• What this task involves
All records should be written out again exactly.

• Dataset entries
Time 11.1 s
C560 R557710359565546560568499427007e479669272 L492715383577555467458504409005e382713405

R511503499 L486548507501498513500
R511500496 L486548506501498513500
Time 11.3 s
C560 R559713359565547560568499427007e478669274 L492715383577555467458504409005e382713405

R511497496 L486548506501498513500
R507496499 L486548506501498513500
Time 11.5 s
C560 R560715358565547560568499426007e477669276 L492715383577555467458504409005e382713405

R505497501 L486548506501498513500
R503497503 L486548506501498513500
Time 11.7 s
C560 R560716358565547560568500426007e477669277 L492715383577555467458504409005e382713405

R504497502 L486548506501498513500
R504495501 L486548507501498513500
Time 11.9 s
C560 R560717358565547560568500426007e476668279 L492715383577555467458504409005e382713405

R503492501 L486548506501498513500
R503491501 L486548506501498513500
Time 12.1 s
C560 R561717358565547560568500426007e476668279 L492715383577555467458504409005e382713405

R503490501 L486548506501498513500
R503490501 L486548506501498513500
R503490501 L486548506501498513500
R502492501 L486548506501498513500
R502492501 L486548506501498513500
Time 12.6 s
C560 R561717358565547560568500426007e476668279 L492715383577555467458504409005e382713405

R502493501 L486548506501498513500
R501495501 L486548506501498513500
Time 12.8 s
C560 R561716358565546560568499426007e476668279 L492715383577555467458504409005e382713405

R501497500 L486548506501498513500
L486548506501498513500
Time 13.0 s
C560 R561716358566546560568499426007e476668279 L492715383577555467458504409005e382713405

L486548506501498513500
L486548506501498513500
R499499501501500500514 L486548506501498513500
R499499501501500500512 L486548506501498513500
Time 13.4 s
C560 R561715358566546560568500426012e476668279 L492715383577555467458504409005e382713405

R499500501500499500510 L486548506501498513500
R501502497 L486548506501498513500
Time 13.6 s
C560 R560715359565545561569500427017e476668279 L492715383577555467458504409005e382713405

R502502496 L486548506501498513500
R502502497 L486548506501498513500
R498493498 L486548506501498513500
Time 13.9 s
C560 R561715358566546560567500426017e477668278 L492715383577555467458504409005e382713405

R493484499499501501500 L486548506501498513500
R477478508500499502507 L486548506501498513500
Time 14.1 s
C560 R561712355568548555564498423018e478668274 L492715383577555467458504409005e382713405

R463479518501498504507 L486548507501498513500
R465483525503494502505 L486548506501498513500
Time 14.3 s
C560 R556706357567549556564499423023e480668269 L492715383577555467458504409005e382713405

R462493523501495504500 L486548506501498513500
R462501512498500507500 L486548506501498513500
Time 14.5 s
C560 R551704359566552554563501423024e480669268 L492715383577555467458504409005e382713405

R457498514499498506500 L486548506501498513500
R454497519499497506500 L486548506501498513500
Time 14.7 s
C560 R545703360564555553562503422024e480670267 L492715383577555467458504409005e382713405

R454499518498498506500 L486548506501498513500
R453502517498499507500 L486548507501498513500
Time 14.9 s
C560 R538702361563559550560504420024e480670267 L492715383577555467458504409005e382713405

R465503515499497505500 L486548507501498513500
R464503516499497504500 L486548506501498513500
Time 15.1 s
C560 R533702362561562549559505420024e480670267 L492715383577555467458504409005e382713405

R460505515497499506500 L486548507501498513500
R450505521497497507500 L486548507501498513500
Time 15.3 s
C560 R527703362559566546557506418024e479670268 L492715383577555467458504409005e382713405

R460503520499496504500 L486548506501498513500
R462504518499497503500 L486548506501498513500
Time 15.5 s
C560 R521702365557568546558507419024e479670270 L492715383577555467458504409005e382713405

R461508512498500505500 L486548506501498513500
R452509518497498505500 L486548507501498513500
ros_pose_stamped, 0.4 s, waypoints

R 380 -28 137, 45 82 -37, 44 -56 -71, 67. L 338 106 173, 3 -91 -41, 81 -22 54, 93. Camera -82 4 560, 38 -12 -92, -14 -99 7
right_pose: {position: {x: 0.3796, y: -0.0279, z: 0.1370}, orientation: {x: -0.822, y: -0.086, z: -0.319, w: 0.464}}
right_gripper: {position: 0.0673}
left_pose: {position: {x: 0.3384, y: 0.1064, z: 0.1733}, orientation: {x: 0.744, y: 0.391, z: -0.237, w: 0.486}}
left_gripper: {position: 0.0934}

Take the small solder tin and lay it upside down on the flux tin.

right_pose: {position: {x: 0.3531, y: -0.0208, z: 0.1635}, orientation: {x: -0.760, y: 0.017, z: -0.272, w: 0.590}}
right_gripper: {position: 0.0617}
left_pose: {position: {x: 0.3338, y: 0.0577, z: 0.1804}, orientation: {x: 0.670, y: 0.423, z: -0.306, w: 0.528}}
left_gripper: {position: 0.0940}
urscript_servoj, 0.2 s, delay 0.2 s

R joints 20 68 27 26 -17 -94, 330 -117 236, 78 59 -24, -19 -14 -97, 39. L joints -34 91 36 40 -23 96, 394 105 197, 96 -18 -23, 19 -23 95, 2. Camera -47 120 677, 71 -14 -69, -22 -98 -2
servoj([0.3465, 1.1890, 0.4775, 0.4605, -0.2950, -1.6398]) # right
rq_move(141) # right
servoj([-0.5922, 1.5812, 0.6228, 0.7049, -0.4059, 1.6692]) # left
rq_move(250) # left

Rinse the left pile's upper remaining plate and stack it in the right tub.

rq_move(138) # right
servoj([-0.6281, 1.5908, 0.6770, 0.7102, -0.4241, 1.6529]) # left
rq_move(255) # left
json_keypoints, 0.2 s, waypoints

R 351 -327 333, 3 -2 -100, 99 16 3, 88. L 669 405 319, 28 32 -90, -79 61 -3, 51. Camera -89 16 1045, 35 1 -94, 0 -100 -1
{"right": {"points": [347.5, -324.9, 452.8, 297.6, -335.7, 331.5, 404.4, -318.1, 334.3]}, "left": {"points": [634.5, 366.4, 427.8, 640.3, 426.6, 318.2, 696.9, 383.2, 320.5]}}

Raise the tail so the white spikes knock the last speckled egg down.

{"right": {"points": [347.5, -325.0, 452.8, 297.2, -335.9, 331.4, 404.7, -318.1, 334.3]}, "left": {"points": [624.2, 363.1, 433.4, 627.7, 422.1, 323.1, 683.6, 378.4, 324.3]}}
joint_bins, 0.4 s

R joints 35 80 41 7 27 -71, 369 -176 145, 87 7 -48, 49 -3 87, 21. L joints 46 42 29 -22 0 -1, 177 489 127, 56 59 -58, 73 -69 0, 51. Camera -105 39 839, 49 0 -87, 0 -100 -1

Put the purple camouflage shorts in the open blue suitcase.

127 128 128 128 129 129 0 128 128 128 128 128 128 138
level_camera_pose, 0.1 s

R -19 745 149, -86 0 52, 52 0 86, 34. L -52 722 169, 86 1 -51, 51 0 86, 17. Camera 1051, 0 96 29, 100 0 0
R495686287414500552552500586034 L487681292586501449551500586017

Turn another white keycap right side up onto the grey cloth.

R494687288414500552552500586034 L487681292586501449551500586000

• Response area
Time 11.1 s
C560 R557710359565546560568499427007e479669272 L492715383577555467458504409005e382713405

R511503499 L486548507501498513500
R511500496 L486548506501498513500
Time 11.3 s
C560 R559713359565547560568499427007e478669274 L492715383577555467458504409005e382713405

R511497496 L486548506501498513500
R507496499 L486548506501498513500
Time 11.5 s
C560 R560715358565547560568499426007e477669276 L492715383577555467458504409005e382713405

R505497501 L486548506501498513500
R503497503 L486548506501498513500
Time 11.7 s
C560 R560716358565547560568500426007e477669277 L492715383577555467458504409005e382713405

R504497502 L486548506501498513500
R504495501 L486548507501498513500
Time 11.9 s
C560 R560717358565547560568500426007e476668279 L492715383577555467458504409005e382713405

R503492501 L486548506501498513500
R503491501 L486548506501498513500
Time 12.1 s
C560 R561717358565547560568500426007e476668279 L492715383577555467458504409005e382713405

R503490501 L486548506501498513500
R503490501 L486548506501498513500
R503490501 L486548506501498513500
R502492501 L486548506501498513500
R502492501 L486548506501498513500
Time 12.6 s
C560 R561717358565547560568500426007e476668279 L492715383577555467458504409005e382713405

R502493501 L486548506501498513500
R501495501 L486548506501498513500
Time 12.8 s
C560 R561716358565546560568499426007e476668279 L492715383577555467458504409005e382713405

R501497500 L486548506501498513500
L486548506501498513500
Time 13.0 s
C560 R561716358566546560568499426007e476668279 L492715383577555467458504409005e382713405

L486548506501498513500
L486548506501498513500
R499499501501500500514 L486548506501498513500
R499499501501500500512 L486548506501498513500
Time 13.4 s
C560 R561715358566546560568500426012e476668279 L492715383577555467458504409005e382713405

R499500501500499500510 L486548506501498513500
R501502497 L486548506501498513500
Time 13.6 s
C560 R560715359565545561569500427017e476668279 L492715383577555467458504409005e382713405

R502502496 L486548506501498513500
R502502497 L486548506501498513500
R498493498 L486548506501498513500
Time 13.9 s
C560 R561715358566546560567500426017e477668278 L492715383577555467458504409005e382713405

R493484499499501501500 L486548506501498513500
R477478508500499502507 L486548506501498513500
Time 14.1 s
C560 R561712355568548555564498423018e478668274 L492715383577555467458504409005e382713405

R463479518501498504507 L486548507501498513500
R465483525503494502505 L486548506501498513500
Time 14.3 s
C560 R556706357567549556564499423023e480668269 L492715383577555467458504409005e382713405

R462493523501495504500 L486548506501498513500
R462501512498500507500 L486548506501498513500
Time 14.5 s
C560 R551704359566552554563501423024e480669268 L492715383577555467458504409005e382713405

R457498514499498506500 L486548506501498513500
R454497519499497506500 L486548506501498513500
Time 14.7 s
C560 R545703360564555553562503422024e480670267 L492715383577555467458504409005e382713405

R454499518498498506500 L486548506501498513500
R453502517498499507500 L486548507501498513500
Time 14.9 s
C560 R538702361563559550560504420024e480670267 L492715383577555467458504409005e382713405

R465503515499497505500 L486548507501498513500
R464503516499497504500 L486548506501498513500
Time 15.1 s
C560 R533702362561562549559505420024e480670267 L492715383577555467458504409005e382713405

R460505515497499506500 L486548507501498513500
R450505521497497507500 L486548507501498513500
Time 15.3 s
C560 R527703362559566546557506418024e479670268 L492715383577555467458504409005e382713405

R460503520499496504500 L486548506501498513500
R462504518499497503500 L486548506501498513500
Time 15.5 s
C560 R521702365557568546558507419024e479670270 L492715383577555467458504409005e382713405

R461508512498500505500 L486548506501498513500
R452509518497498505500 L486548507501498513500
ros_pose_stamped, 0.4 s, waypoints

R 380 -28 137, 45 82 -37, 44 -56 -71, 67. L 338 106 173, 3 -91 -41, 81 -22 54, 93. Camera -82 4 560, 38 -12 -92, -14 -99 7
right_pose: {position: {x: 0.3796, y: -0.0279, z: 0.1370}, orientation: {x: -0.822, y: -0.086, z: -0.319, w: 0.464}}
right_gripper: {position: 0.0673}
left_pose: {position: {x: 0.3384, y: 0.1064, z: 0.1733}, orientation: {x: 0.744, y: 0.391, z: -0.237, w: 0.486}}
left_gripper: {position: 0.0934}

Take the small solder tin and lay it upside down on the flux tin.

right_pose: {position: {x: 0.3531, y: -0.0208, z: 0.1635}, orientation: {x: -0.760, y: 0.017, z: -0.272, w: 0.590}}
right_gripper: {position: 0.0617}
left_pose: {position: {x: 0.3338, y: 0.0577, z: 0.1804}, orientation: {x: 0.670, y: 0.423, z: -0.306, w: 0.528}}
left_gripper: {position: 0.0940}
urscript_servoj, 0.2 s, delay 0.2 s

R joints 20 68 27 26 -17 -94, 330 -117 236, 78 59 -24, -19 -14 -97, 39. L joints -34 91 36 40 -23 96, 394 105 197, 96 -18 -23, 19 -23 95, 2. Camera -47 120 677, 71 -14 -69, -22 -98 -2
servoj([0.3465, 1.1890, 0.4775, 0.4605, -0.2950, -1.6398]) # right
rq_move(141) # right
servoj([-0.5922, 1.5812, 0.6228, 0.7049, -0.4059, 1.6692]) # left
rq_move(250) # left

Rinse the left pile's upper remaining plate and stack it in the right tub.

rq_move(138) # right
servoj([-0.6281, 1.5908, 0.6770, 0.7102, -0.4241, 1.6529]) # left
rq_move(255) # left
json_keypoints, 0.2 s, waypoints

R 351 -327 333, 3 -2 -100, 99 16 3, 88. L 669 405 319, 28 32 -90, -79 61 -3, 51. Camera -89 16 1045, 35 1 -94, 0 -100 -1
{"right": {"points": [347.5, -324.9, 452.8, 297.6, -335.7, 331.5, 404.4, -318.1, 334.3]}, "left": {"points": [634.5, 366.4, 427.8, 640.3, 426.6, 318.2, 696.9, 383.2, 320.5]}}

Raise the tail so the white spikes knock the last speckled egg down.

{"right": {"points": [347.5, -325.0, 452.8, 297.2, -335.9, 331.4, 404.7, -318.1, 334.3]}, "left": {"points": [624.2, 363.1, 433.4, 627.7, 422.1, 323.1, 683.6, 378.4, 324.3]}}
joint_bins, 0.4 s

R joints 35 80 41 7 27 -71, 369 -176 145, 87 7 -48, 49 -3 87, 21. L joints 46 42 29 -22 0 -1, 177 489 127, 56 59 -58, 73 -69 0, 51. Camera -105 39 839, 49 0 -87, 0 -100 -1

Put the purple camouflage shorts in the open blue suitcase.

127 128 128 128 129 129 0 128 128 128 128 128 128 138
level_camera_pose, 0.1 s

R -19 745 149, -86 0 52, 52 0 86, 34. L -52 722 169, 86 1 -51, 51 0 86, 17. Camera 1051, 0 96 29, 100 0 0
R495686287414500552552500586034 L487681292586501449551500586017

Turn another white keycap right side up onto the grey cloth.

R494687288414500552552500586034 L487681292586501449551500586000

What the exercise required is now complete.